There are even fewer true custom snowboard makers, and among these Mikey Franco of Franco Snowshapes (francosnowshapes.com) is far and away the most famous, with his workshop just 12 miles south of the Jackson Hole resort, where he used to teach. His process is more artisanal and less scalable because it is based on his personal assessment of your needs, and this is especially true with the unique “Franco Experience.”


For this, customers go to Wyoming and spend a full day boarding with him ($1,000 extra, including coveted VIP first tram access), while Franco performs an in-depth movement analysis to make recommendations. But he can only do a few of those days each winter, and, like Wagner, most buyers complete his online Rider Genome Profile and then are interviewed by phone. In either case, he makes every board by hand to exacting specifications.

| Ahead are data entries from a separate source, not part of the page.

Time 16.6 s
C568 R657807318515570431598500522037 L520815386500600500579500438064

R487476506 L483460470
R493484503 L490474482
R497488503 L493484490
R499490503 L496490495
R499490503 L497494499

“I want it to be like that perfect surfboard, made one of a kind by a great shaper, but we didn’t have that in snowboarding,” says Franco. “I also want you to keep this board forever, which is why I make it as perfect as I can and give a lifetime guarantee. We’re making a personalized flex pattern and damping profile based on your stance width and length by using the best existing technologies, like Titanal.” Franco also does a lot of exposed wood grain boards (going as far as steam-bending the cherry himself), which explains why he only makes about 50 a year, averaging $3,200 and requiring from four weeks to four months to produce, depending on when you place the order.

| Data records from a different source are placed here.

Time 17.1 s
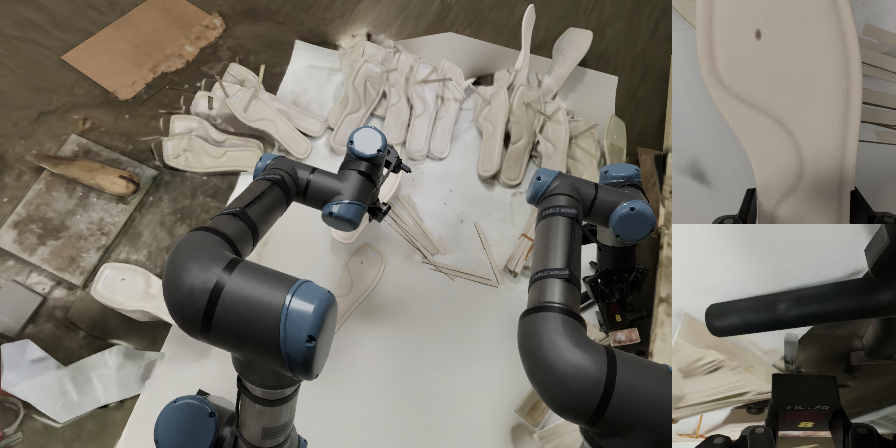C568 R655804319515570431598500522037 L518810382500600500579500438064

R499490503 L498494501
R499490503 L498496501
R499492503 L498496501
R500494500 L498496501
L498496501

“When you go into a store, you are buying what a designer intended the equipment to be used for, not what you intend to use it for,” says Franco. “Our premise is that I spent most of my life teaching or guiding snowboarding, and I can help you figure out what is best for you. The moment you step onto the snowboard it does what you want, no surprises. I don’t even like the word ‘custom;’ I prefer ‘tailored’ or ‘fitted,’ because I am making a snowboard the world has never seen before, every single time, and just for you.”